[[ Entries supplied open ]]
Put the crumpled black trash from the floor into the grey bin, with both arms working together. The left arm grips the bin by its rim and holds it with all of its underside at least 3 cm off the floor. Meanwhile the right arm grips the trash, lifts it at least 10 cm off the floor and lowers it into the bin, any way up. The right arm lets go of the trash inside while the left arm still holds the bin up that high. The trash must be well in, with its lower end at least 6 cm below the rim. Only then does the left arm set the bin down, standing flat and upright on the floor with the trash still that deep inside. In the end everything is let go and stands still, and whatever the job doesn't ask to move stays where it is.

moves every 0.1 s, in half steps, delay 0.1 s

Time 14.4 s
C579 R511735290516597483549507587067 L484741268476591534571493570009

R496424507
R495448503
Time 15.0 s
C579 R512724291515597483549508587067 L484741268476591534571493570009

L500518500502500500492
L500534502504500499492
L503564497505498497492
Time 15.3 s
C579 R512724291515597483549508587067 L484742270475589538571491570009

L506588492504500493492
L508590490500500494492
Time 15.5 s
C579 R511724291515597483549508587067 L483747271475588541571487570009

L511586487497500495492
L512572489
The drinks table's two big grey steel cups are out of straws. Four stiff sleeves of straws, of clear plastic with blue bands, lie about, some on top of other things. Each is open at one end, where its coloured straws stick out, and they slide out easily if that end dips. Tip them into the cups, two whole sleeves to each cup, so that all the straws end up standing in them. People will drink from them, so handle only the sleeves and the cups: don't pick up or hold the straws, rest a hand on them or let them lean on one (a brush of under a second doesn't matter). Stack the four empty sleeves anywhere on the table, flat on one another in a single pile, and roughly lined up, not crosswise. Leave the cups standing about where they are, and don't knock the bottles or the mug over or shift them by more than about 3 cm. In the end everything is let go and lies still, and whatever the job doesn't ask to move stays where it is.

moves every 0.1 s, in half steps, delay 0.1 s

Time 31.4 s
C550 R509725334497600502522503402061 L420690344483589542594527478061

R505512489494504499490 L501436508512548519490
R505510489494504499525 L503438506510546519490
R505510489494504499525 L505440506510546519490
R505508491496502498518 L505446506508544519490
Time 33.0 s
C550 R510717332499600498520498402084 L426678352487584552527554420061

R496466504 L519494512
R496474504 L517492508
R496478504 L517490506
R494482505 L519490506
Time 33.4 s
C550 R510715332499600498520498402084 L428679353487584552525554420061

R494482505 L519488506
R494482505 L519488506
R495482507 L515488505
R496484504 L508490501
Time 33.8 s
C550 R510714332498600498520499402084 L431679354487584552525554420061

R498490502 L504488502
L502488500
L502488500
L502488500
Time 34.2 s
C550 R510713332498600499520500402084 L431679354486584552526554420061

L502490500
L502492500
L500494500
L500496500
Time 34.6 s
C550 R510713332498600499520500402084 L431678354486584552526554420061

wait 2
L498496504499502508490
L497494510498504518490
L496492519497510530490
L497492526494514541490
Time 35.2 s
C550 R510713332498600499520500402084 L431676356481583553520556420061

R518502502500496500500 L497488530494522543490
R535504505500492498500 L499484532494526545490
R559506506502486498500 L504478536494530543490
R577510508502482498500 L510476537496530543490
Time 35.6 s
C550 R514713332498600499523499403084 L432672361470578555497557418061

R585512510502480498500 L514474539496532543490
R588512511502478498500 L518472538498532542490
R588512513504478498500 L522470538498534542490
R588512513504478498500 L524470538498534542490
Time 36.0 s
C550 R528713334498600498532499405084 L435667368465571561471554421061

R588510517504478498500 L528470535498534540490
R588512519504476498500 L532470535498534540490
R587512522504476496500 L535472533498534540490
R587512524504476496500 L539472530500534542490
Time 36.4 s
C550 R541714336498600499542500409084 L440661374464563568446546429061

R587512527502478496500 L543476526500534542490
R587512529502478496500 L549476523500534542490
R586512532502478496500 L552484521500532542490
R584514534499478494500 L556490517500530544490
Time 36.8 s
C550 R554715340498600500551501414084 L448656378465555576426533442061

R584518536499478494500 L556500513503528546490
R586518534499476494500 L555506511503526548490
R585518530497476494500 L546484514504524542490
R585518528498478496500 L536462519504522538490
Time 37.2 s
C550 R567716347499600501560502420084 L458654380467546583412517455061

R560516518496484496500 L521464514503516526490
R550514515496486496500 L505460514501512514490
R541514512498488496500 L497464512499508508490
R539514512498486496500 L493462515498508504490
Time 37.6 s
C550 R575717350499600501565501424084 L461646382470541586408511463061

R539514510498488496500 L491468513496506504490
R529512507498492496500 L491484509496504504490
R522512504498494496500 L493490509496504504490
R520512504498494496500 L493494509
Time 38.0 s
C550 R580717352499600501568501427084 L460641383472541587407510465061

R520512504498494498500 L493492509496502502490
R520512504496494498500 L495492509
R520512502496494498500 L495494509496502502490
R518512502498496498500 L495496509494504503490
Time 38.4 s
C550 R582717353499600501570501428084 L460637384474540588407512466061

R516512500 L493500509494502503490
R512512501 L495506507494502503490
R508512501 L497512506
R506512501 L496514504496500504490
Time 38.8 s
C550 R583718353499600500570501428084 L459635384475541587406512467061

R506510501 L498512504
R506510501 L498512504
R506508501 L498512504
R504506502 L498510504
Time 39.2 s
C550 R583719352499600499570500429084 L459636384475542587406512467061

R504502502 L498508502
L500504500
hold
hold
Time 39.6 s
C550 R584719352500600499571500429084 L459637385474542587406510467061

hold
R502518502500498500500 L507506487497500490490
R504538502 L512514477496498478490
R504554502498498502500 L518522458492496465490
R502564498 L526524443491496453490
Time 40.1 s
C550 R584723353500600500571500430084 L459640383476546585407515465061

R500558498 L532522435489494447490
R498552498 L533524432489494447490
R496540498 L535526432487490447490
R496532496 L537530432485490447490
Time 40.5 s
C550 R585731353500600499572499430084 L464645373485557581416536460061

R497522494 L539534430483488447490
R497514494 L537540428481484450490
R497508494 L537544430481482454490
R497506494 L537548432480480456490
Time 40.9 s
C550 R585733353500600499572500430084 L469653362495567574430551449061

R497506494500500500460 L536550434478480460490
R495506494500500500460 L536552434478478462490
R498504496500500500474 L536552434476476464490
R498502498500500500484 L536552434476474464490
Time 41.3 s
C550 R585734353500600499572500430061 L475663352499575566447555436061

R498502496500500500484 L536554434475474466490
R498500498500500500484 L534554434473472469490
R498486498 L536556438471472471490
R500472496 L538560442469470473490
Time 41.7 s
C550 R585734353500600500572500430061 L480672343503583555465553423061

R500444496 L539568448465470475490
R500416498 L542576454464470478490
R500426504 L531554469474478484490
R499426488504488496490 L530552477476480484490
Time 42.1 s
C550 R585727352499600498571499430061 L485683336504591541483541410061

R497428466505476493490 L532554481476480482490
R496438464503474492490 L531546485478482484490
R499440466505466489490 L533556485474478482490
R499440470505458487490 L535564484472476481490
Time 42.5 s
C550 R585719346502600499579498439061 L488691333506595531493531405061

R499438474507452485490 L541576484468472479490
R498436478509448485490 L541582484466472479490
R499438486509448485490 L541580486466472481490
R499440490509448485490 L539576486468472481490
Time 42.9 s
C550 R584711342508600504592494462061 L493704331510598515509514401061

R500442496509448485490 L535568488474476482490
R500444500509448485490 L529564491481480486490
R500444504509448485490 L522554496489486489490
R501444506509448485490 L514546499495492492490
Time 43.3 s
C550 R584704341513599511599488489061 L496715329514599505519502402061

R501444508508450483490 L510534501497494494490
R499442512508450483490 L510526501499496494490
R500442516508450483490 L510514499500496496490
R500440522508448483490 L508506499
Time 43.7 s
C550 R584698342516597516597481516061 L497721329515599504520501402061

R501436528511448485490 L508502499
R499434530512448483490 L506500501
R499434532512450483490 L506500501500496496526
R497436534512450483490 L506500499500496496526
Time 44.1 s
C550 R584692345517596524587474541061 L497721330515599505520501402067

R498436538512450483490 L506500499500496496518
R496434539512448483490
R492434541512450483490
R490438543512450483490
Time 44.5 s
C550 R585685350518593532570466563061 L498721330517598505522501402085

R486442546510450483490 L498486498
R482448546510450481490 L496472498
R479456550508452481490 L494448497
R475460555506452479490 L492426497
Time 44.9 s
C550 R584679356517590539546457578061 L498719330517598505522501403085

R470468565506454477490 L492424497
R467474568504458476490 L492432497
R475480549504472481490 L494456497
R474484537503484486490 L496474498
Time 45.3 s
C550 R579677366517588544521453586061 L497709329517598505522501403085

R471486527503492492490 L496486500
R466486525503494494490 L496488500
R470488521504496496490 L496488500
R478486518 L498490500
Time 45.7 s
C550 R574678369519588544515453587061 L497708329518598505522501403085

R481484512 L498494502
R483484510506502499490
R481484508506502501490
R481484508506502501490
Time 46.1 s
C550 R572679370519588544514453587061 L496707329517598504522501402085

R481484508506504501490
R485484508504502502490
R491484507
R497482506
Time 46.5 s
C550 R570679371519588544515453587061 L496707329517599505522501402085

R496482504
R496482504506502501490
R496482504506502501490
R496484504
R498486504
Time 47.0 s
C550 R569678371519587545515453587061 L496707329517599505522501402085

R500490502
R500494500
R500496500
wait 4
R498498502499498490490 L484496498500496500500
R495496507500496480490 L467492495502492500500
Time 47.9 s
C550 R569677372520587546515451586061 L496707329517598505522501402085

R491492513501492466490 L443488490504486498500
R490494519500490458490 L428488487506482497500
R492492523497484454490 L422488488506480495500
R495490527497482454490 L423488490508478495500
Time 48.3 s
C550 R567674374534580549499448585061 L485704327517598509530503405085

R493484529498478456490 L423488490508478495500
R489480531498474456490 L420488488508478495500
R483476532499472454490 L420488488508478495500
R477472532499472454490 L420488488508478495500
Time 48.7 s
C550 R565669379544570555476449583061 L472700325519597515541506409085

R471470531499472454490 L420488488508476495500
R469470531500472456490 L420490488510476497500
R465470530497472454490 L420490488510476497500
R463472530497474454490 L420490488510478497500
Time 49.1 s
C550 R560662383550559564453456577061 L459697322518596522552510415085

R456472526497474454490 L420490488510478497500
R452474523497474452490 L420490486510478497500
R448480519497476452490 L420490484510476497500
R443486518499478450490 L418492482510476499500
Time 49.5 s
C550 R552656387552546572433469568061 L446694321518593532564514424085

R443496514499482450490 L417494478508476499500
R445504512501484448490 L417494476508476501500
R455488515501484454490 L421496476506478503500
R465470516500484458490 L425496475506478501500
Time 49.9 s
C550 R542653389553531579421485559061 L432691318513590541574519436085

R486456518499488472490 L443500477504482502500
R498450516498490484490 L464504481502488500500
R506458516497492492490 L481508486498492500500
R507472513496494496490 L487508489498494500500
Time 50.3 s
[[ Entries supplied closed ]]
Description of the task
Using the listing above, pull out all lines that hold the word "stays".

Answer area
Put the crumpled black trash from the floor into the grey bin, with both arms working together. The left arm grips the bin by its rim and holds it with all of its underside at least 3 cm off the floor. Meanwhile the right arm grips the trash, lifts it at least 10 cm off the floor and lowers it into the bin, any way up. The right arm lets go of the trash inside while the left arm still holds the bin up that high. The trash must be well in, with its lower end at least 6 cm below the rim. Only then does the left arm set the bin down, standing flat and upright on the floor with the trash still that deep inside. In the end everything is let go and stands still, and whatever the job doesn't ask to move stays where it is.
The drinks table's two big grey steel cups are out of straws. Four stiff sleeves of straws, of clear plastic with blue bands, lie about, some on top of other things. Each is open at one end, where its coloured straws stick out, and they slide out easily if that end dips. Tip them into the cups, two whole sleeves to each cup, so that all the straws end up standing in them. People will drink from them, so handle only the sleeves and the cups: don't pick up or hold the straws, rest a hand on them or let them lean on one (a brush of under a second doesn't matter). Stack the four empty sleeves anywhere on the table, flat on one another in a single pile, and roughly lined up, not crosswise. Leave the cups standing about where they are, and don't knock the bottles or the mug over or shift them by more than about 3 cm. In the end everything is let go and lies still, and whatever the job doesn't ask to move stays where it is.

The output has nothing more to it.